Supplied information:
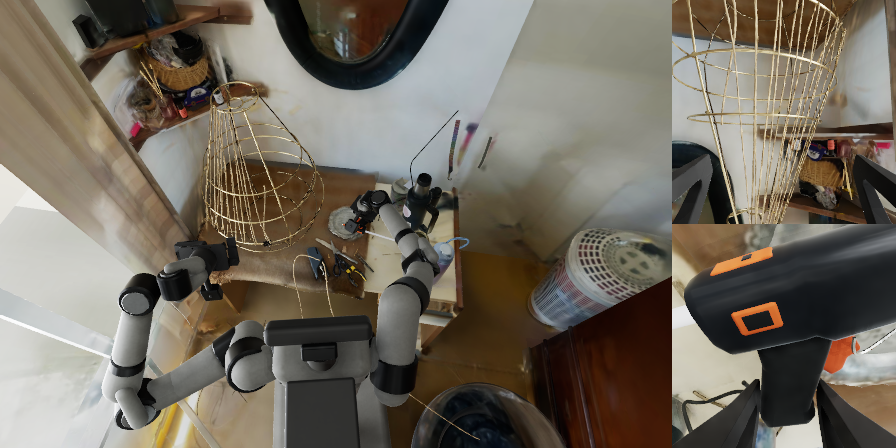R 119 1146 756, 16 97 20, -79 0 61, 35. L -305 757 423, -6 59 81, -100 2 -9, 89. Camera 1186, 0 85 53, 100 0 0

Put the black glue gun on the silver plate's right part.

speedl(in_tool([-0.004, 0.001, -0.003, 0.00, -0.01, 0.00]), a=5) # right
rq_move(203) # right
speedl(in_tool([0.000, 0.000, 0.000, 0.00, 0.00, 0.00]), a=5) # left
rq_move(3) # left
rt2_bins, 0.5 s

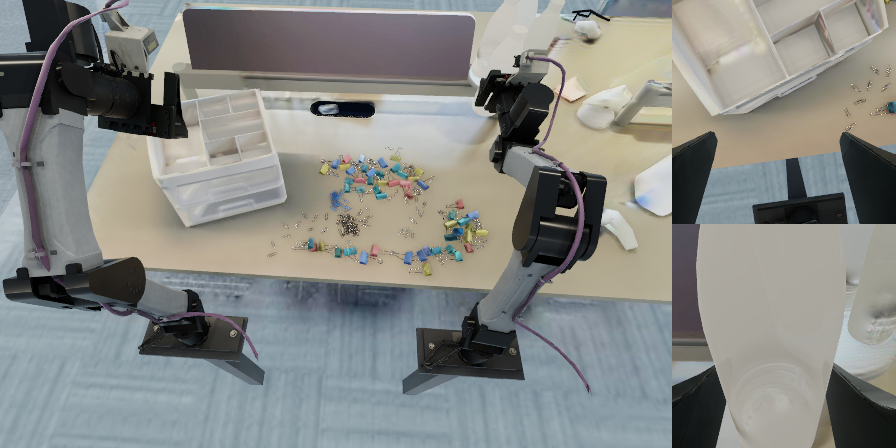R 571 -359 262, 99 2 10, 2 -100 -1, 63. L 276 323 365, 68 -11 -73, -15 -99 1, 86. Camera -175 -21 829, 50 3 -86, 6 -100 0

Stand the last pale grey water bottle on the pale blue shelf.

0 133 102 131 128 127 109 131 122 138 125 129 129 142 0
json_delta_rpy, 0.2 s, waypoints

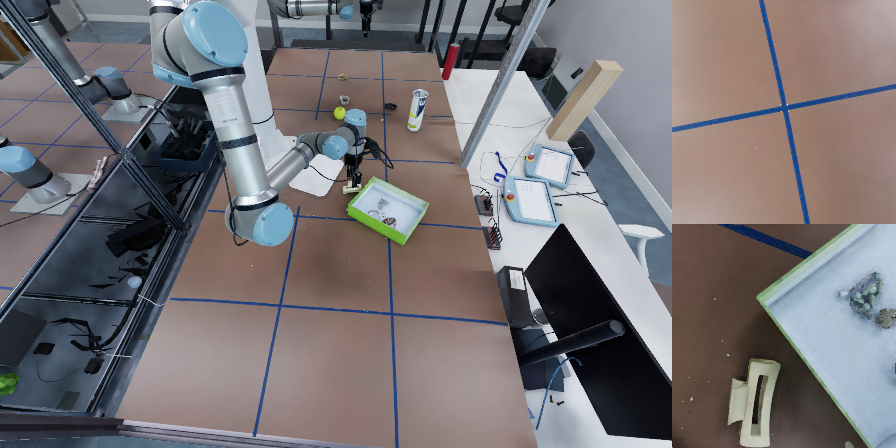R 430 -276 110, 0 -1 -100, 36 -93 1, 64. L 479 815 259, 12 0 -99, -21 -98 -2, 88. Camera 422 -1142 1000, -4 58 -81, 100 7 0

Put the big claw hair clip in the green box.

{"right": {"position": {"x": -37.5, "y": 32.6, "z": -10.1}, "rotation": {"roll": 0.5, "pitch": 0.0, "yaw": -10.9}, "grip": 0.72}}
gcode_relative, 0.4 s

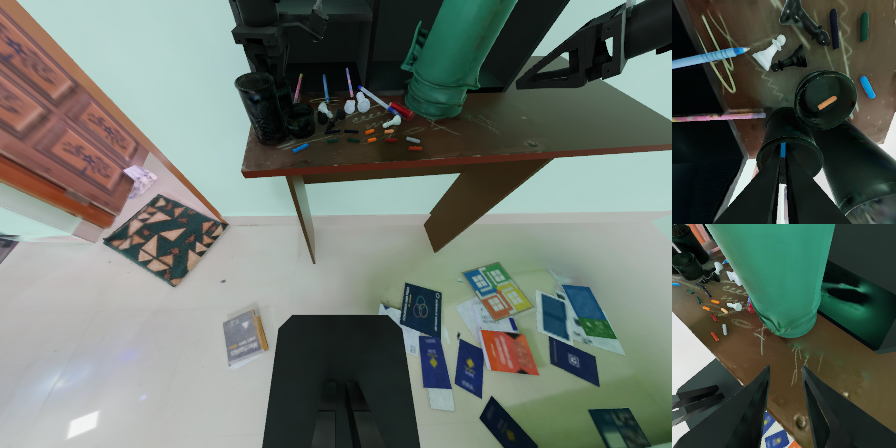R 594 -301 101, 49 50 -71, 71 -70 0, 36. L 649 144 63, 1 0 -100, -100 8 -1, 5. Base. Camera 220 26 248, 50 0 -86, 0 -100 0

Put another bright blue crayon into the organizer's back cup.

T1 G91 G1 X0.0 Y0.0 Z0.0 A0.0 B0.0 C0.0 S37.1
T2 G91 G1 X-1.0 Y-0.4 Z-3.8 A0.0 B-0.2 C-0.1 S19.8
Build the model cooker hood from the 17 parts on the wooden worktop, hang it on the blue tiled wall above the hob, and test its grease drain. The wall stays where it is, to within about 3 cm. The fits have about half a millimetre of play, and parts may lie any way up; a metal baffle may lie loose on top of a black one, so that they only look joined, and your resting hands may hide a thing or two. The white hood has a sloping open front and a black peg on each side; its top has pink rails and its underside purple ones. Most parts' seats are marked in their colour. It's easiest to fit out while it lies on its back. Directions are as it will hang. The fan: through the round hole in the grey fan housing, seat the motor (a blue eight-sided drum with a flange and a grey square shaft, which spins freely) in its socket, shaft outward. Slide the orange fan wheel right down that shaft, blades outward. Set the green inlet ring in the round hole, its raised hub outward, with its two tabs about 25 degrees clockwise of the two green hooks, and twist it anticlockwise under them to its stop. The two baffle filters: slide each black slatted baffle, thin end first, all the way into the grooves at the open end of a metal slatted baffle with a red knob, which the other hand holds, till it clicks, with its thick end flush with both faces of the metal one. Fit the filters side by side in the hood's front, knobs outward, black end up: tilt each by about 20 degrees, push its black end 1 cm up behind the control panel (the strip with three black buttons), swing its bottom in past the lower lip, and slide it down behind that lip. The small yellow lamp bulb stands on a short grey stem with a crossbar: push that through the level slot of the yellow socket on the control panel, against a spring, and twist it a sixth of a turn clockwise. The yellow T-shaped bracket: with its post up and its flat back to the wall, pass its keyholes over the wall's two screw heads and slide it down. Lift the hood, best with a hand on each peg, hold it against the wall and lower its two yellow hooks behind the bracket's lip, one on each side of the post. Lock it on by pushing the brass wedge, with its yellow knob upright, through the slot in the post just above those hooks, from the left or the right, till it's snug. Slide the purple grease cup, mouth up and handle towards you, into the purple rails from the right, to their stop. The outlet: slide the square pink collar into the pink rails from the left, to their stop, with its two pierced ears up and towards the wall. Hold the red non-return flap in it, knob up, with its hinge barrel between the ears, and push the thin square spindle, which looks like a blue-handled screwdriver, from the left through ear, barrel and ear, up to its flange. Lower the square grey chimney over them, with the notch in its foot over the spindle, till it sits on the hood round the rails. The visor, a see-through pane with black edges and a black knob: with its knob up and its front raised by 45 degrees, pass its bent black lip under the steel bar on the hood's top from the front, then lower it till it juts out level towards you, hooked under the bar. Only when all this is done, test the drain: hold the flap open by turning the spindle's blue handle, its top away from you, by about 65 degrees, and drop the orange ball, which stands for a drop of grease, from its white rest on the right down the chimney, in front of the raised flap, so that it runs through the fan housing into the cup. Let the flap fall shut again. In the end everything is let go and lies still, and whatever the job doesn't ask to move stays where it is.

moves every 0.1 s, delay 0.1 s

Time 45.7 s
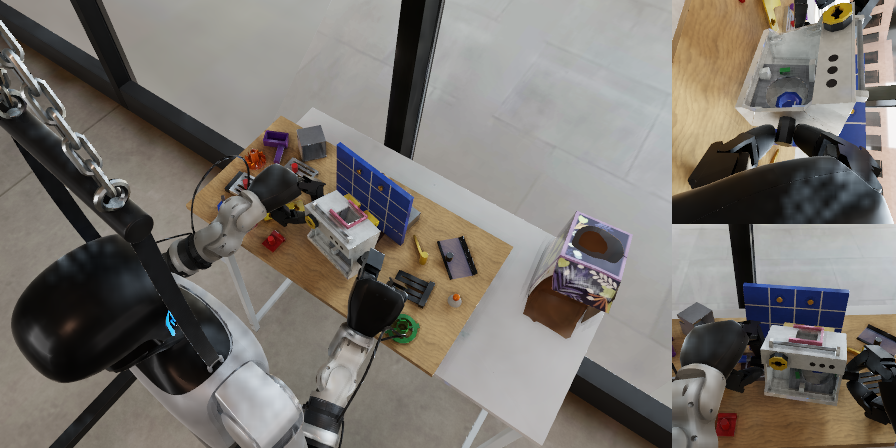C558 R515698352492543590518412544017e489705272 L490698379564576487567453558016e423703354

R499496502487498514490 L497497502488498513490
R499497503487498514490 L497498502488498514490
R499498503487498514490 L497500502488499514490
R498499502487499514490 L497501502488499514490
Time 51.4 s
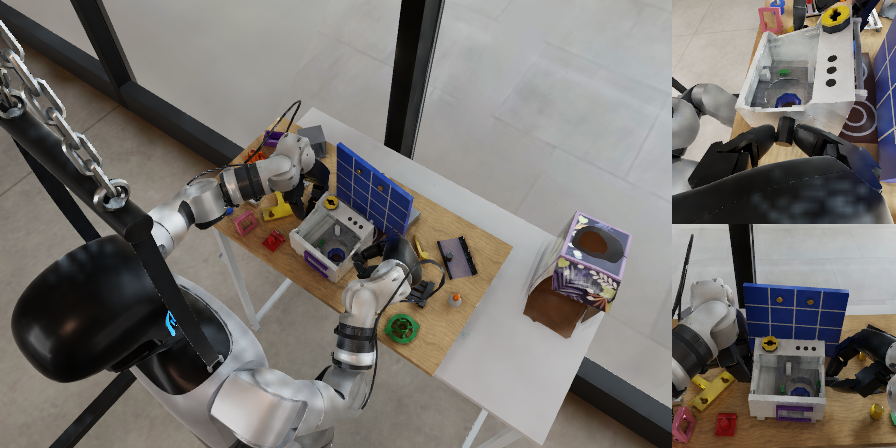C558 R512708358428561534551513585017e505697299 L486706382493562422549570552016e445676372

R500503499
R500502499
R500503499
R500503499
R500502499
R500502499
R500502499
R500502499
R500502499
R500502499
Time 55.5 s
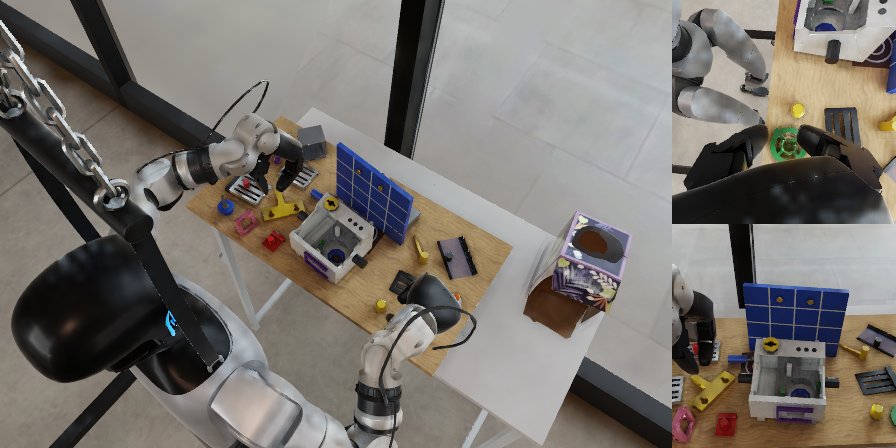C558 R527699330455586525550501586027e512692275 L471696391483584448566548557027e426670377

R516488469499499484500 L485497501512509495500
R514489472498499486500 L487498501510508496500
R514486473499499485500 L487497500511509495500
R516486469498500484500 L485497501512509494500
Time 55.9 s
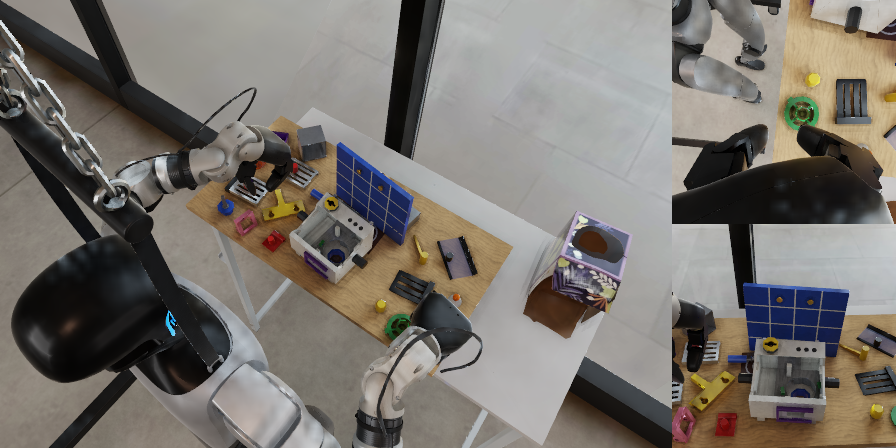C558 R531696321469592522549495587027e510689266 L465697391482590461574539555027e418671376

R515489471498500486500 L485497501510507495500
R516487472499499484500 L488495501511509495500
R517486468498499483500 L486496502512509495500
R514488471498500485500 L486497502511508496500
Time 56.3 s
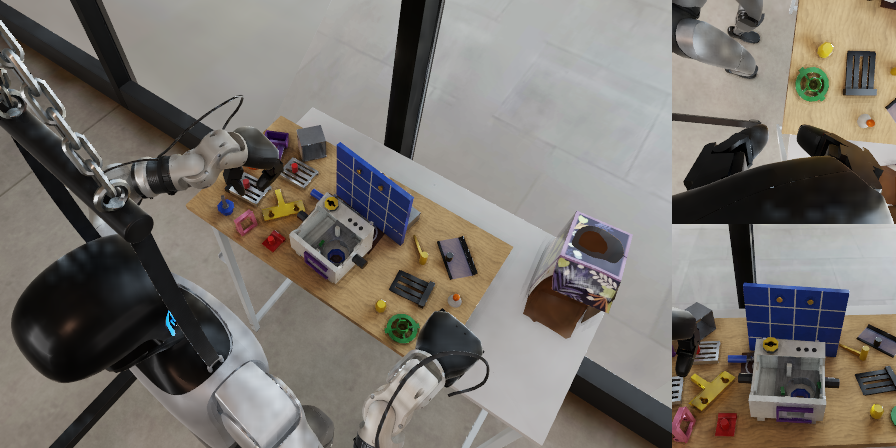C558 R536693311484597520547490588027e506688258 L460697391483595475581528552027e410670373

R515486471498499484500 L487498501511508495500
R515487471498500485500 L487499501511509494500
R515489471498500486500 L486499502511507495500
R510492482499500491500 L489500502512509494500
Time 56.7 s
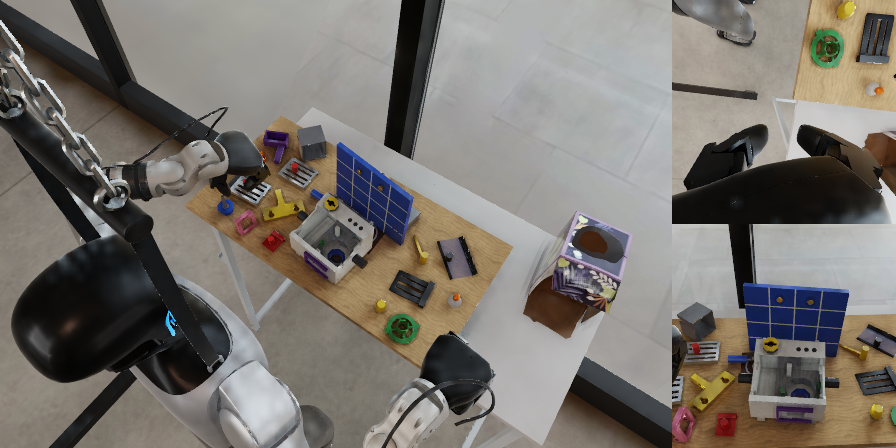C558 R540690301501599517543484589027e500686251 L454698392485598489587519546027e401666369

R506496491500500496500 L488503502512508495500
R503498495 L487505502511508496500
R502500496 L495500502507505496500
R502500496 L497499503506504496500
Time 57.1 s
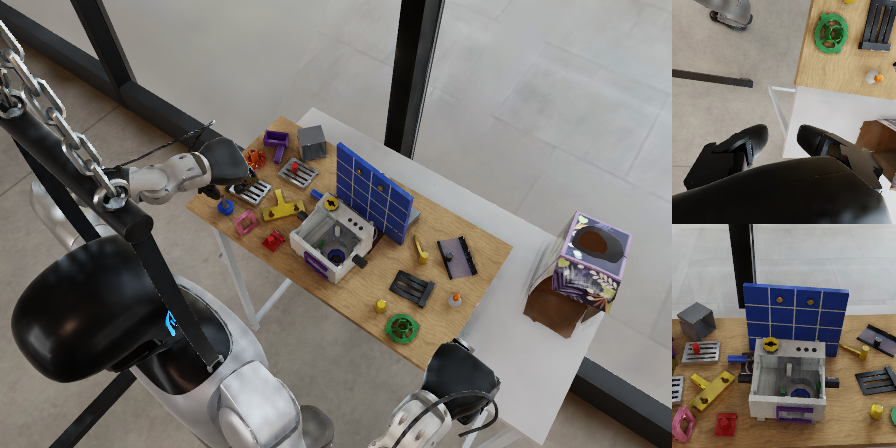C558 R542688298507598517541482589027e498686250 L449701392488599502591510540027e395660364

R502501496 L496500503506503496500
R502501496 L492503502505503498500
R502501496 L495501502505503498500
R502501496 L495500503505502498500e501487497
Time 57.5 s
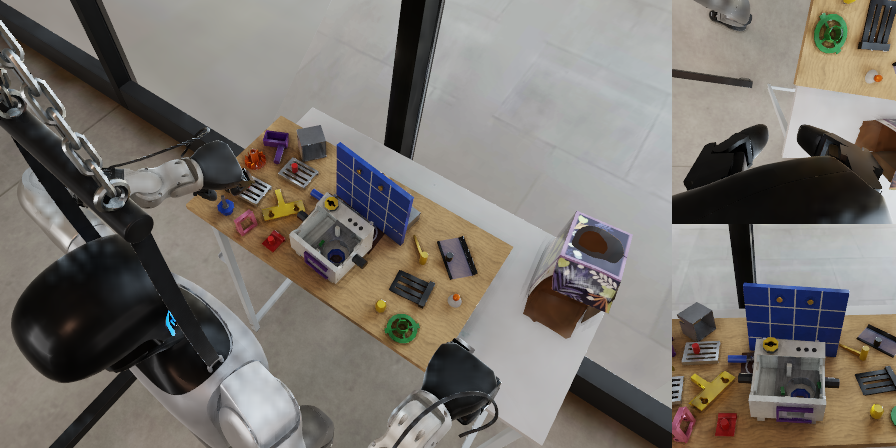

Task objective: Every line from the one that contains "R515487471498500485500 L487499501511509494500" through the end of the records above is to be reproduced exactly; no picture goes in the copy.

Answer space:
R515487471498500485500 L487499501511509494500
R515489471498500486500 L486499502511507495500
R510492482499500491500 L489500502512509494500
Time 56.7 s
C558 R540690301501599517543484589027e500686251 L454698392485598489587519546027e401666369

R506496491500500496500 L488503502512508495500
R503498495 L487505502511508496500
R502500496 L495500502507505496500
R502500496 L497499503506504496500
Time 57.1 s
C558 R542688298507598517541482589027e498686250 L449701392488599502591510540027e395660364

R502501496 L496500503506503496500
R502501496 L492503502505503498500
R502501496 L495501502505503498500
R502501496 L495500503505502498500e501487497
Time 57.5 s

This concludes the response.